她們暗喜不已,又問阿瓏叫什麼,很快就私下記住了這個漂亮的小廝。以後可以趁著秀之先生授課之時把這小子拉到一旁學習學習。
「我們燕國就沒有香茶,味道可真好聞。回去我也養一盆試試。」另一個細眉長眼的女孩感嘆。
三個女孩對香茶表現出的興趣引起了玲瓏的共鳴,她眼眸亮了亮,忍不住跟這些同齡的女孩子玩耍,心裡立時有個聲音冒出來潑她冷水:你與她們不同。
玲瓏嘴角的微笑一頓。
幾位千金卻因提及「秀之先生」面頰微紅,沒有注意玲瓏的異樣。
是呀,她與她們不同。玲瓏這樣想著。
無論身份,還是別的什麼。從前她也不覺得自己哪裡高貴,卻自恃有人疼寵,倒也很少畏懼,如今卻像只被丟棄了的玩物,還有些發懵。不,她不是被丟棄的,她應該感到幸運,若非鼓起勇氣邁出那一步,又如何來到秀之先生身邊。
三個千金小姐越走越遠,交頭接耳的談論這車香茶,話題無非圍著秀之先生打轉。
不知誰說了句大膽的話。細眉長眼的女孩頓時面紅如血,追著另兩個打。
另兩個女孩咯咯笑個不停,卻也粉靨酡紅,最終三人羞羞答答的又湊到一起,用很小很小的聲音說悄悄話。
表面上假裝戳著毛毛蟲的玲瓏,餘光始終暗暗的追隨那些女孩。
她們的眼眸明亮,笑容無邪,連提及一個男子的名字都感到羞澀。
而她,卻早已經歷了一些難以啟齒的事情……
玲瓏急忙揮開腦海不堪入目的畫面,將毛毛蟲撥到草葉子上,淚珠竟一不小心滾了下來。
與這些天真懵懂的女孩相比,她忽然覺得自己是不堪的,污濁的。
「才不是呢!」玲瓏憤憤的將毛毛蟲從草葉子上抖下來。
辛世瞻走過來,連續喚了玲瓏兩聲,她都未發覺。
「阿瓏?」辛世瞻搖了搖她的肩膀。
突如其來的一聲驚散了玲瓏的哀傷,她急忙回過神。
「怎麼了?」辛世瞻不解的問。
「啊……我,我差點睡著,被你嚇一跳。」玲瓏道。
辛世瞻哦了一聲,微微皺眉。
嚇一跳的神情可不是這樣。是不是被過路的女學生欺負了?這些丫頭素來膽大無禮。
「你被人欺負了?」他問。
玲瓏僵了一下,磕磕巴巴道,「胡,胡說,我沒有!」
辛世瞻挑了挑眉,瞧著她的目光更微妙了。下意識的伸手去擦她的臉。連自己哭了都不知道。
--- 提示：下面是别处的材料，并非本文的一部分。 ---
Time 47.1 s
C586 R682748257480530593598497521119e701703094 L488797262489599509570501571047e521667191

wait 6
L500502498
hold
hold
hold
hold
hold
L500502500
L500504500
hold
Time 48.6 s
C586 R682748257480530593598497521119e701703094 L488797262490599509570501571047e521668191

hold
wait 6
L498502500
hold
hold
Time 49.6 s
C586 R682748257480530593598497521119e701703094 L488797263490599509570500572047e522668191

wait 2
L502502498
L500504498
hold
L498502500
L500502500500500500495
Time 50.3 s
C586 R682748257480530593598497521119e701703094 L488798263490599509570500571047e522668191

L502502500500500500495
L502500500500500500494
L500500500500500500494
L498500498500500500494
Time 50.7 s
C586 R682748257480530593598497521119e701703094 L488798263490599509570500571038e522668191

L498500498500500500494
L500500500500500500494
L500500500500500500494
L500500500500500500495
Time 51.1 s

「我還是頭一次看見這麼好哭的男孩子,你是女的吧?」辛世瞻邪邪一笑。
玲瓏差點蹦起來,恨不能堵住他的嘴,「你,你才是女人呢!」
辛世瞻抓下她的手,所以她不會說謊,被人稍微一刺激就麻爪,若不是荀殷不在家,早晚得露餡。
「火氣怎麼這麼大呀,你見過長我這麼高的女人?」他笑道。
玲瓏訕訕地收回小手,背過身不理他。主要她心虛。一心虛就容易說漏嘴,還是少說為妙。
辛世瞻笑了笑,怪不得他們說女人的臉是六月的天氣,說變就變。倘若跟她相處一個月,不被氣死也該要笑死吧,幸虧自己這回的任務不是她。他還記得好不容易逮住她的那次,兩人逃得有多狼狽。
玲瓏垂眸絞著手指,辛世瞻還一臉戲謔道,「坐穩了,準備出發。」
簡珩下學之後,徑直趕往女學苑附近的又青苑,兩塊地方毗鄰而居,中間隔著一大片竹園。
此時竹園以南的香樟樹下,扶著辛世瞻跳上馬車的玲瓏尚不知要倒霉了。